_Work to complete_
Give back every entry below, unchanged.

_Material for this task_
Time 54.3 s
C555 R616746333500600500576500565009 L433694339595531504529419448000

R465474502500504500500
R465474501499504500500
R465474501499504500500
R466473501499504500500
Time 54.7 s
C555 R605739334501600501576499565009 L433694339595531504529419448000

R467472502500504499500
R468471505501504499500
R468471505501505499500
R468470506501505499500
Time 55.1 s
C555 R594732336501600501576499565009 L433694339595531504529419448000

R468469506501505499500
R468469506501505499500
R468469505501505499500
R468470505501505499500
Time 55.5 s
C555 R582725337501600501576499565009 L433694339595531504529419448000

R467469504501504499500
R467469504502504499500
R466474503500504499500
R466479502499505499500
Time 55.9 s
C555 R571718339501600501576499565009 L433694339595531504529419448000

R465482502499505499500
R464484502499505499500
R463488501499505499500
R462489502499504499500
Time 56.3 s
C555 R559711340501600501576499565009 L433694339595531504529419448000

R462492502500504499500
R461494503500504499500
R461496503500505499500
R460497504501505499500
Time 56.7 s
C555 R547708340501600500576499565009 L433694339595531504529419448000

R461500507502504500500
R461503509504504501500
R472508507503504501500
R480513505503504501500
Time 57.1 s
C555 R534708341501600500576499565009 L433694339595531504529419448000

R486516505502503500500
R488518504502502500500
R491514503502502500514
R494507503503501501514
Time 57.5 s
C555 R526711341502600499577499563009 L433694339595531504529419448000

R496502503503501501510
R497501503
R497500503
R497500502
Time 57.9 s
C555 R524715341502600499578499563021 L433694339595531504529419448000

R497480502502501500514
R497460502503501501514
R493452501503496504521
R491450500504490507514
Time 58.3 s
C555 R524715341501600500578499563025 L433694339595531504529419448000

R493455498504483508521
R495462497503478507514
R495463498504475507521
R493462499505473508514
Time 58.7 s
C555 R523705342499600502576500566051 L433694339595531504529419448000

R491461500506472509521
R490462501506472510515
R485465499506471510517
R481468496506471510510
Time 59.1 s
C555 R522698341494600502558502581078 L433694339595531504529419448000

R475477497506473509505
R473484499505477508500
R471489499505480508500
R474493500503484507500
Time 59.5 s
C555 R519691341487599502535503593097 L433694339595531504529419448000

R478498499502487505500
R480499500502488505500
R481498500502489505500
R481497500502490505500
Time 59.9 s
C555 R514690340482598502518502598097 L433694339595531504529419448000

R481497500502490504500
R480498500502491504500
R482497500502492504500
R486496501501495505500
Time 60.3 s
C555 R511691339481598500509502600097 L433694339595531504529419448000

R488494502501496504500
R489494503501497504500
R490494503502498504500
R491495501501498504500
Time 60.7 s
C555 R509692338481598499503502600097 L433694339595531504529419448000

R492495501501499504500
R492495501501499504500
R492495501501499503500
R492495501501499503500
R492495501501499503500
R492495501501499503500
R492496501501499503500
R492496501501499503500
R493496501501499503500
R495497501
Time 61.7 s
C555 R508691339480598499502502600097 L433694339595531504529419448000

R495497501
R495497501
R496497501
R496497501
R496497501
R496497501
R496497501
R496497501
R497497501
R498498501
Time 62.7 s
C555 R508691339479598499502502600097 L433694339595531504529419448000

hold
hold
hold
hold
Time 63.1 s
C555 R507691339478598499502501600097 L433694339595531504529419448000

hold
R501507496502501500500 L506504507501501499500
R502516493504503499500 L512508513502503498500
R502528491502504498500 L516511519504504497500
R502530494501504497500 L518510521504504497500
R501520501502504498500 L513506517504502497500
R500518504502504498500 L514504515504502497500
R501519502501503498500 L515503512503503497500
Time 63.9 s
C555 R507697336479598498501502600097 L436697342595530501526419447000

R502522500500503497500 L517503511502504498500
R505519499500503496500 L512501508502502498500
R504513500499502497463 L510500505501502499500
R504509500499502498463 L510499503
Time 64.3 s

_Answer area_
Time 54.3 s
C555 R616746333500600500576500565009 L433694339595531504529419448000

R465474502500504500500
R465474501499504500500
R465474501499504500500
R466473501499504500500
Time 54.7 s
C555 R605739334501600501576499565009 L433694339595531504529419448000

R467472502500504499500
R468471505501504499500
R468471505501505499500
R468470506501505499500
Time 55.1 s
C555 R594732336501600501576499565009 L433694339595531504529419448000

R468469506501505499500
R468469506501505499500
R468469505501505499500
R468470505501505499500
Time 55.5 s
C555 R582725337501600501576499565009 L433694339595531504529419448000

R467469504501504499500
R467469504502504499500
R466474503500504499500
R466479502499505499500
Time 55.9 s
C555 R571718339501600501576499565009 L433694339595531504529419448000

R465482502499505499500
R464484502499505499500
R463488501499505499500
R462489502499504499500
Time 56.3 s
C555 R559711340501600501576499565009 L433694339595531504529419448000

R462492502500504499500
R461494503500504499500
R461496503500505499500
R460497504501505499500
Time 56.7 s
C555 R547708340501600500576499565009 L433694339595531504529419448000

R461500507502504500500
R461503509504504501500
R472508507503504501500
R480513505503504501500
Time 57.1 s
C555 R534708341501600500576499565009 L433694339595531504529419448000

R486516505502503500500
R488518504502502500500
R491514503502502500514
R494507503503501501514
Time 57.5 s
C555 R526711341502600499577499563009 L433694339595531504529419448000

R496502503503501501510
R497501503
R497500503
R497500502
Time 57.9 s
C555 R524715341502600499578499563021 L433694339595531504529419448000

R497480502502501500514
R497460502503501501514
R493452501503496504521
R491450500504490507514
Time 58.3 s
C555 R524715341501600500578499563025 L433694339595531504529419448000

R493455498504483508521
R495462497503478507514
R495463498504475507521
R493462499505473508514
Time 58.7 s
C555 R523705342499600502576500566051 L433694339595531504529419448000

R491461500506472509521
R490462501506472510515
R485465499506471510517
R481468496506471510510
Time 59.1 s
C555 R522698341494600502558502581078 L433694339595531504529419448000

R475477497506473509505
R473484499505477508500
R471489499505480508500
R474493500503484507500
Time 59.5 s
C555 R519691341487599502535503593097 L433694339595531504529419448000

R478498499502487505500
R480499500502488505500
R481498500502489505500
R481497500502490505500
Time 59.9 s
C555 R514690340482598502518502598097 L433694339595531504529419448000

R481497500502490504500
R480498500502491504500
R482497500502492504500
R486496501501495505500
Time 60.3 s
C555 R511691339481598500509502600097 L433694339595531504529419448000

R488494502501496504500
R489494503501497504500
R490494503502498504500
R491495501501498504500
Time 60.7 s
C555 R509692338481598499503502600097 L433694339595531504529419448000

R492495501501499504500
R492495501501499504500
R492495501501499503500
R492495501501499503500
R492495501501499503500
R492495501501499503500
R492496501501499503500
R492496501501499503500
R493496501501499503500
R495497501
Time 61.7 s
C555 R508691339480598499502502600097 L433694339595531504529419448000

R495497501
R495497501
R496497501
R496497501
R496497501
R496497501
R496497501
R496497501
R497497501
R498498501
Time 62.7 s
C555 R508691339479598499502502600097 L433694339595531504529419448000

hold
hold
hold
hold
Time 63.1 s
C555 R507691339478598499502501600097 L433694339595531504529419448000

hold
R501507496502501500500 L506504507501501499500
R502516493504503499500 L512508513502503498500
R502528491502504498500 L516511519504504497500
R502530494501504497500 L518510521504504497500
R501520501502504498500 L513506517504502497500
R500518504502504498500 L514504515504502497500
R501519502501503498500 L515503512503503497500
Time 63.9 s
C555 R507697336479598498501502600097 L436697342595530501526419447000

R502522500500503497500 L517503511502504498500
R505519499500503496500 L512501508502502498500
R504513500499502497463 L510500505501502499500
R504509500499502498463 L510499503
Time 64.3 s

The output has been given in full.